I have been waiting for “Ride Your Heart” for a few eons now, and after being teased with two seven-inch records, Bleached has finally released their first full length album––and it didn’t disappoint. The Clavin sisters, Jennifer and Jessie, have taken off their skuzzy punk coat on this release and replaced it with pleasant pop hooks and beachy instrumentation. The album as a whole sounds like the Vivian Girls had a baby with Best Coast. The album’s simple instrumentation and infectious melodies fall into the genre of lollipop punk.
The second track, “Next Stop,” includes guitars which are distorted with a spiraling and wobbling effect that gives listeners the feeling that they are wandering the desert. This is the lushest track on the album, which explodes with a piano during the last third of the song before the Clavins croon, “Get outta my mind boy / You know I think about you all the time.” This lyric is pivotal in grasping the overall emotional theme in the album: love, which runs wildly throughout the tracks and shifts from being unrequited to sweet.
“Dead in Your Head” opens up with an experimental haze of clicking and repetitive vocals that may even remind the listener of some of the odder moments of Can’s “Tago Mago.” However, this album does not concern itself with experimentation. Bleached bathes the album in sweet pop melodies and they do so unashamedly. This song is filled with hooks that are radio ready, and like most of the album, the melodies are infectious and stick inside your head.
“Searching Through The Past” sounds much better than the previous digital release. Midway through the song, a guitar interlude frolics with the drum and plays only a few notes before being met by another guitar, which adds a few frills, creating a more complex intermission. The Clavins’ voices then emerge, chanting “Baby won’t you please come on back to me,” before going into a self meditating repetition of “Come on back / Come on back,” which fades into the end of the track.
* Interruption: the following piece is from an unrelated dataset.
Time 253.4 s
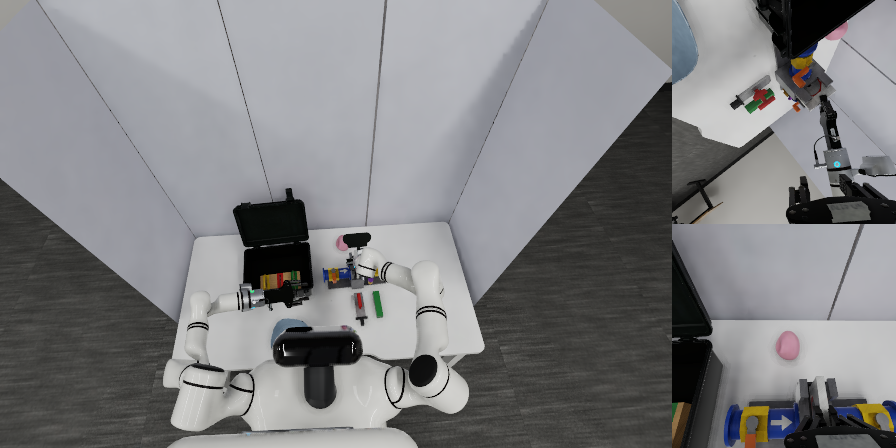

This repetition feels almost desperate, which reminds the listener that this work has a sense of romantic melancholy in its themes.
“Guy Like You,” the second to last track, includes an acoustic guitar which is the first clear appearance of the instrument within the album. A guitar wobbles its way into the middle of the song, which gives it a surfy appeal. The addition of some clinking shell-like percussion and conga style hand drums lend an even more oceanic aura to the track.
This release brings simplicity and contagious hooks along with a coastal atmosphere to the table. “Ride Your Heart” is by all means an accessible work, and it does not stray too far away from the pop path. For those who wish to find a refreshing new look at beach punk, I suggest looking into this one.